Los detectives le preguntaron dónde estaba la mañana del 23 de diciembre y él les dijo que había estado allí mismo, en casa. No, no había salido. Había estado preparándose para pasar la Navidad con su prometida. Querían saber si había alguien que pudiera confirmarlo, y Jimmy tuvo que responder que había estado solo, que había visto a varios residentes de Hexam Place desde las ventanas, pero que no creía que ninguno de ellos le hubiera visto.

—¿Y qué me dice de Rad Sothern? —dijo Freud—. ¿Le conocía?
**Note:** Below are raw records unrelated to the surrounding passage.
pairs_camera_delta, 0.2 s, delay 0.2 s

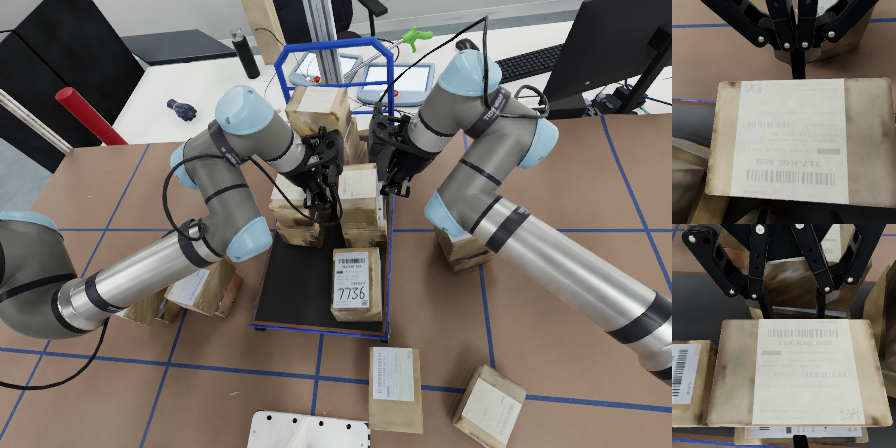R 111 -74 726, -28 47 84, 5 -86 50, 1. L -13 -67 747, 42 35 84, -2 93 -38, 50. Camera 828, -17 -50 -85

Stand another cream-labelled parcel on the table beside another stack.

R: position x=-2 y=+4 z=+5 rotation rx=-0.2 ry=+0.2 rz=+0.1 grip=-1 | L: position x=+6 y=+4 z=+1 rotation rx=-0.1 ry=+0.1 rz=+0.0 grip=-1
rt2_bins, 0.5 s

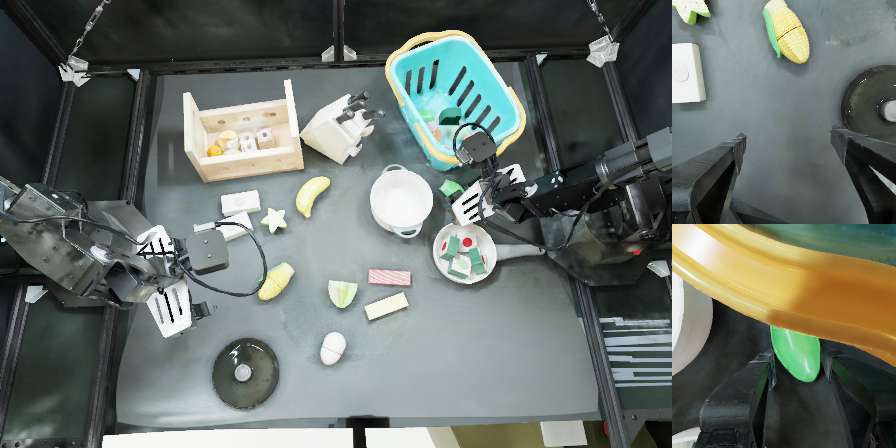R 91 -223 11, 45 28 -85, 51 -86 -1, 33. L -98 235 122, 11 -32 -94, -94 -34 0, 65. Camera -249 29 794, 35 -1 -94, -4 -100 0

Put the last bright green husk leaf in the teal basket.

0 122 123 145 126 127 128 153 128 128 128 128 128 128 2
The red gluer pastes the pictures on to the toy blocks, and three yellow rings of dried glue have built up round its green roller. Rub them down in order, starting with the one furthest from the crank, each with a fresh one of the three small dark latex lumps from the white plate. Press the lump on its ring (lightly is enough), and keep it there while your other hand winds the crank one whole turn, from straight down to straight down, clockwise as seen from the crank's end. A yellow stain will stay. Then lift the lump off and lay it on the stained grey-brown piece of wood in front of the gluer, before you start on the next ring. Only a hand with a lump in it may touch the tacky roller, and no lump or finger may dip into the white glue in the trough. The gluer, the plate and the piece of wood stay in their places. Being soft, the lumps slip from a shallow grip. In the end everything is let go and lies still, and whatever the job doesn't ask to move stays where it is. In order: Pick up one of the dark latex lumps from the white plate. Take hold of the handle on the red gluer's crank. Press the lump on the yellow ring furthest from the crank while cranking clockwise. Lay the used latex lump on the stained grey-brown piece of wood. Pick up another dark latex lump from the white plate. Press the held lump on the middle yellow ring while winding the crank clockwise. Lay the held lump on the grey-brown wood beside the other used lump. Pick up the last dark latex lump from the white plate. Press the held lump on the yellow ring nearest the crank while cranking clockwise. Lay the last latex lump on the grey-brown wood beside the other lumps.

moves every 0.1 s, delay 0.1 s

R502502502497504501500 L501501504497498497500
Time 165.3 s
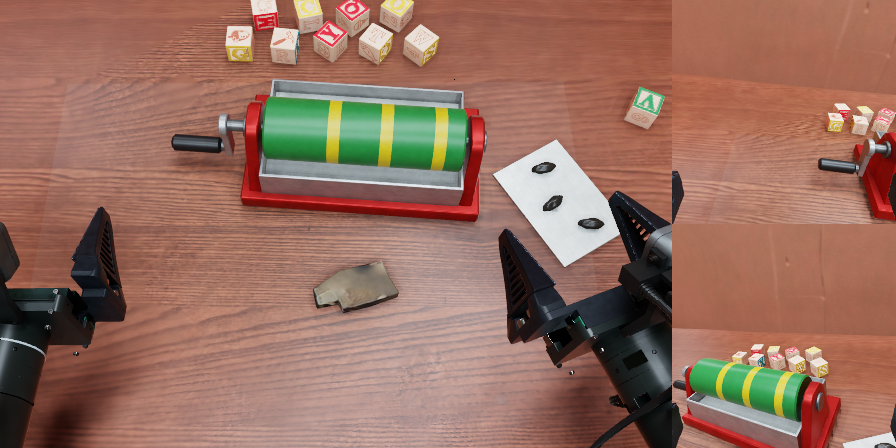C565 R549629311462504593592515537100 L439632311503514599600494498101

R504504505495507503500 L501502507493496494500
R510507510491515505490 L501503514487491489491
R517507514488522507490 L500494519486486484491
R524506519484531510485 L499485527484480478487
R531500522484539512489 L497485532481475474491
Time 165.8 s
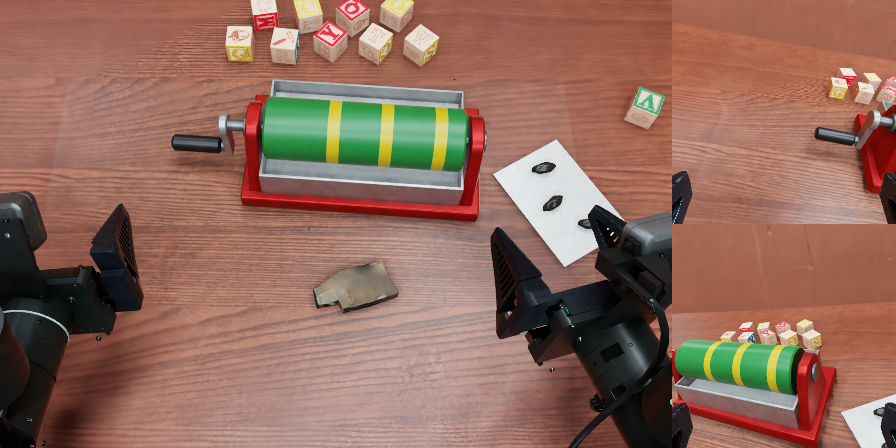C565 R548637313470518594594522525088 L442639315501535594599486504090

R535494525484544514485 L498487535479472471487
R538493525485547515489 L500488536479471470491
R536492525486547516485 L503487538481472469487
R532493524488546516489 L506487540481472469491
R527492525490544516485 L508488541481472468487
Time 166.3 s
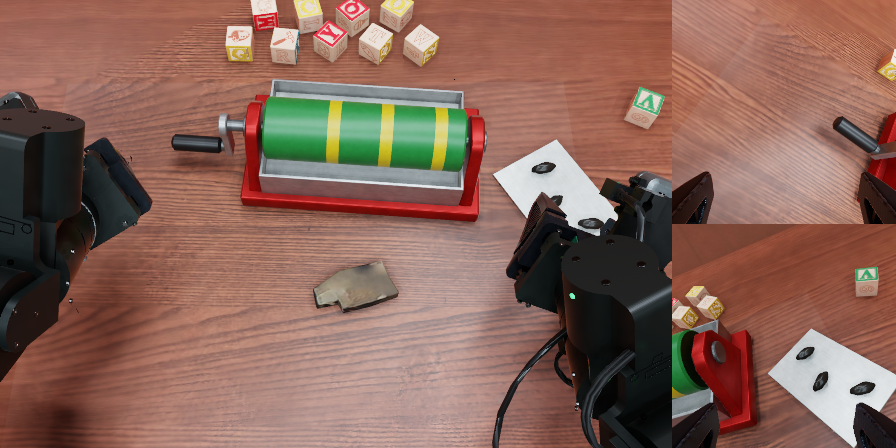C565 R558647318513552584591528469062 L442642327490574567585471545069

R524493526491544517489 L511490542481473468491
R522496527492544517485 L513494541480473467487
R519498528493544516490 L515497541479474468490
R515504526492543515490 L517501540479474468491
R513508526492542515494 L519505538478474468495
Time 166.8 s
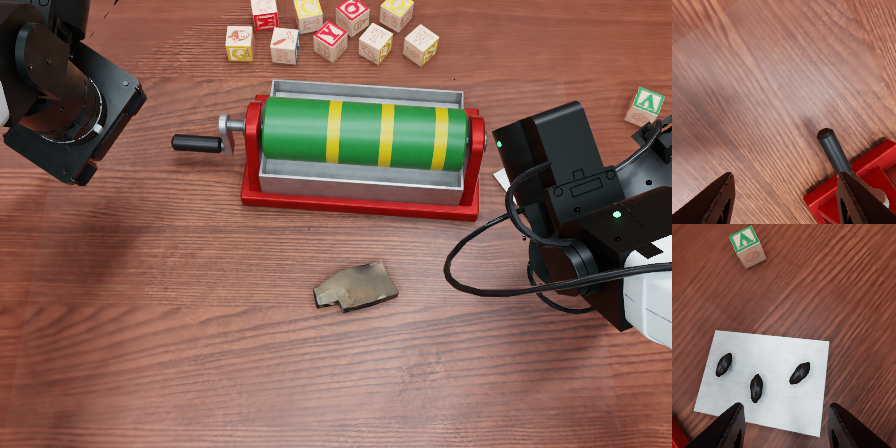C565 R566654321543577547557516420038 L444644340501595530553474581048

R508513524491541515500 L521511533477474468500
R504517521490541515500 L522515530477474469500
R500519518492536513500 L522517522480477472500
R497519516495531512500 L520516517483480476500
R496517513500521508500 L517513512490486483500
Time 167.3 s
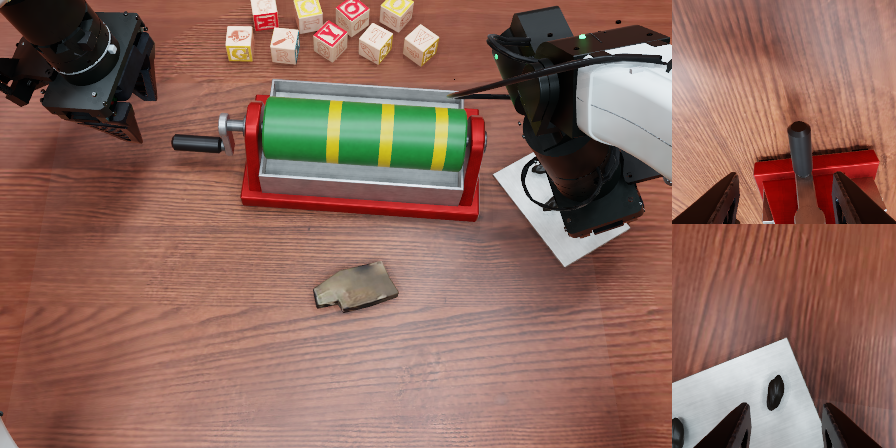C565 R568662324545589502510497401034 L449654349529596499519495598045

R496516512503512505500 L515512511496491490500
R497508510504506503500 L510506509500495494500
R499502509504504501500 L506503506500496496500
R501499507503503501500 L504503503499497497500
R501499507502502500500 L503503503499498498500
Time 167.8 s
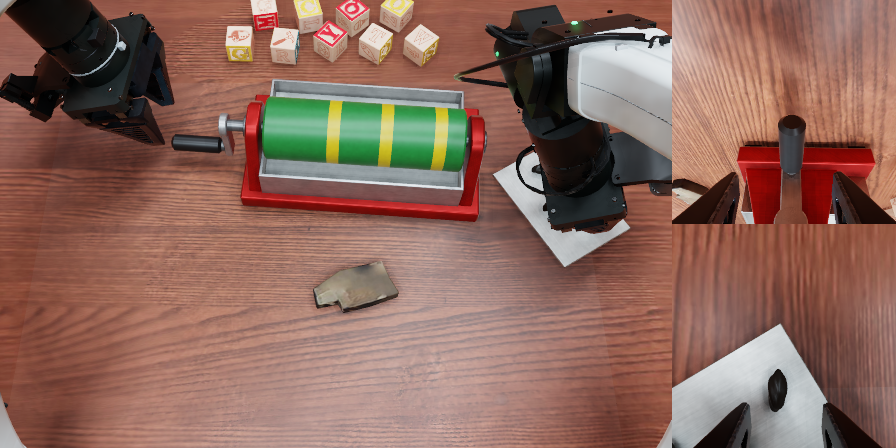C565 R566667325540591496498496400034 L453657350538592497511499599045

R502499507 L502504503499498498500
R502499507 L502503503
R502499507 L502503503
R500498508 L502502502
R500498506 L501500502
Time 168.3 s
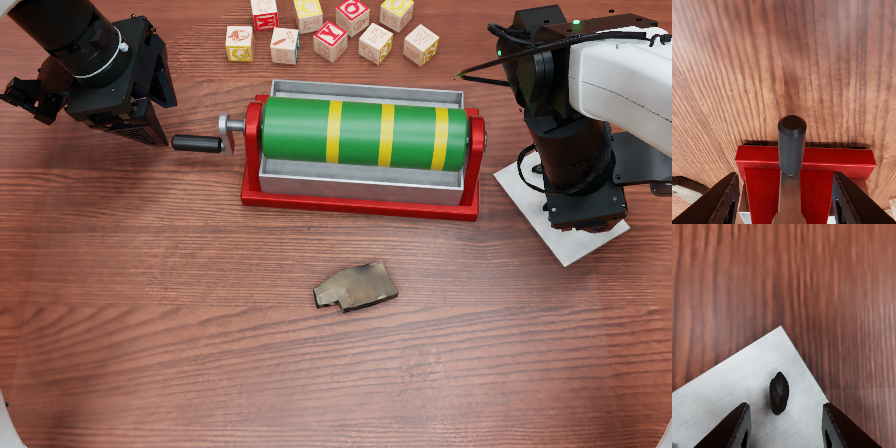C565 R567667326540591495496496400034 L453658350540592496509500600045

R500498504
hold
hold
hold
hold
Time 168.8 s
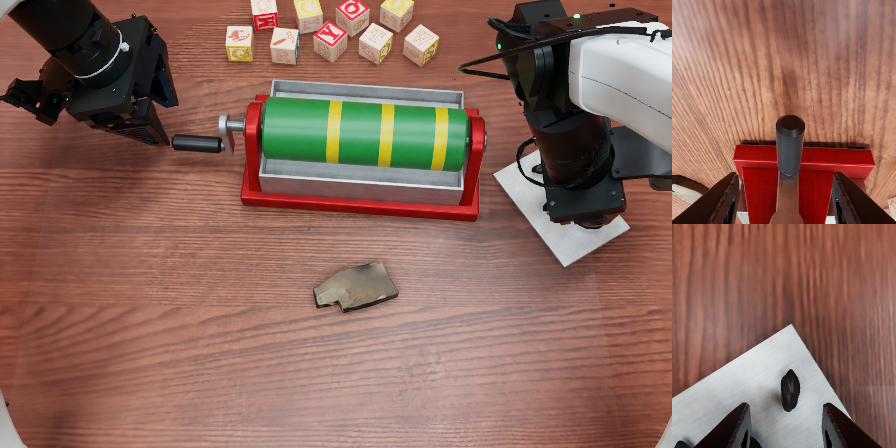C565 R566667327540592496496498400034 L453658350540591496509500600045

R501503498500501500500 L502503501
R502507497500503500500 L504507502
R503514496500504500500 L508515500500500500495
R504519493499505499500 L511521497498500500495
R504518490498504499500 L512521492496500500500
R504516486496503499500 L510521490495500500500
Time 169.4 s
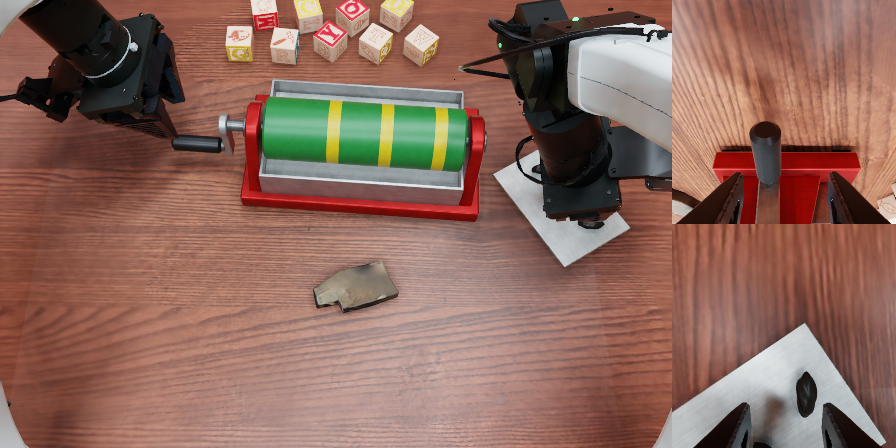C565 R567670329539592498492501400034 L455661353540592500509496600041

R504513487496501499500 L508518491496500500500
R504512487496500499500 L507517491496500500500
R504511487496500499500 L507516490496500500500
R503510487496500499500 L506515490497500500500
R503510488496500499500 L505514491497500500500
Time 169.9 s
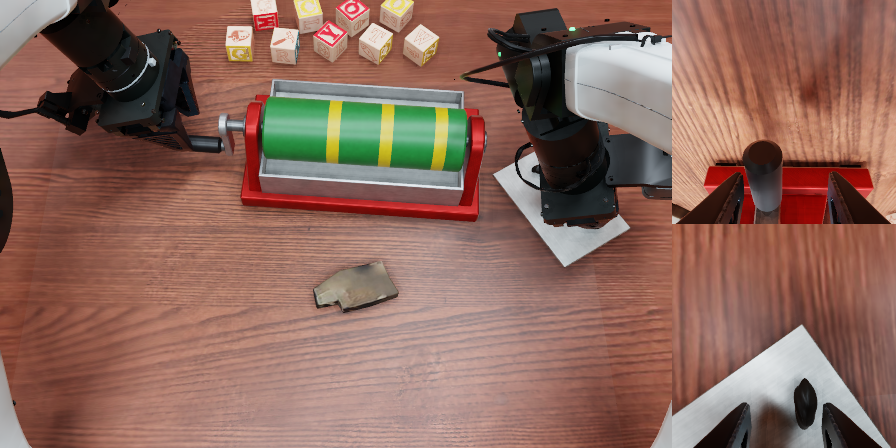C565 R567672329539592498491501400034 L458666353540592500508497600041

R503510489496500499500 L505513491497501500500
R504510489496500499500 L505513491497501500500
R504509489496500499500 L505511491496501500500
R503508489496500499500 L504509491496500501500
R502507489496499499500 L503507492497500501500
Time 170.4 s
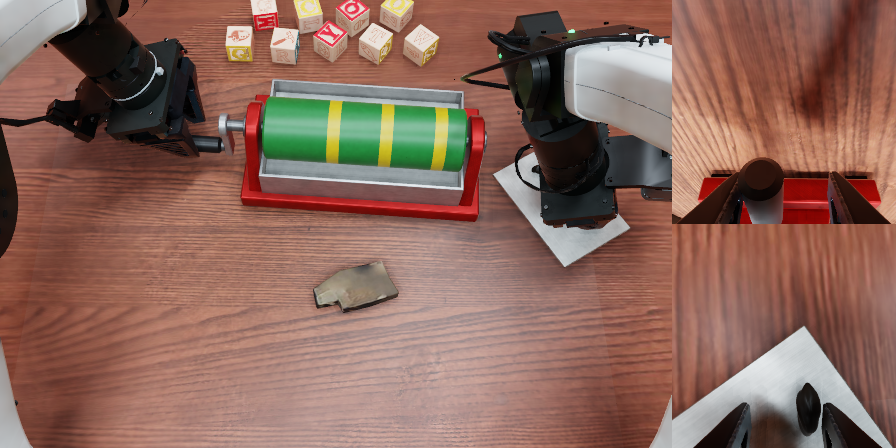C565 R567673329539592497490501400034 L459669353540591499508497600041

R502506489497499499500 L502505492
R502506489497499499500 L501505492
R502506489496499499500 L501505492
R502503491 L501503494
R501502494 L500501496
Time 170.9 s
—Yo no conozco a esa clase de gente. —Jimmy no alcanzó a entender a qué venía mencionar al actor en ese momento—. Eso fue hace meses.

—De hecho, hace siete semanas —le corrigió Rickards.

Al parecer, lo que les resultaba más extraño era el cómo y el porqué Jimmy estaba allí, en casa de doctor Jefferson. De acuerdo, él era su chófer y cuidaba de la casa durante la ausencia de su jefe, pero ¿«vivir» allí, tener a su novia con él y preparar la comida de Navidad para los dos?

—Parece que se lo monta bien, ¿eh? —Freud no le quitaba ojo a la botella de ginebra del aparador, la botella medio vacía de whisky y las botellas de vino todavía intactas—. ¿Ahogando las penas a costa del doctor Jefferson?

Jimmy a punto estuvo de echarse a llorar ante el comentario, pero logró contener las lágrimas como un niño que echara de menos a un padre ausente. Les dijo a Rickards y a Freud que el viernes por la mañana, mientras estaba en casa, había visto por la ventana a June con su abrigo rojo, paseando al perro con su abrigo azul, a Henry al volante del Beemer, a Bibi Lambda en su bicicleta y a Rabia empujando al menor de los Still en su cochecito. Le dijeron que les gustaría volver a hablar con él.

—Todo se para en Navidad, ¿verdad? —Jimmy intentaba mostrarse obsequioso.

—En nuestra profesión no —respondió Freud con frialdad.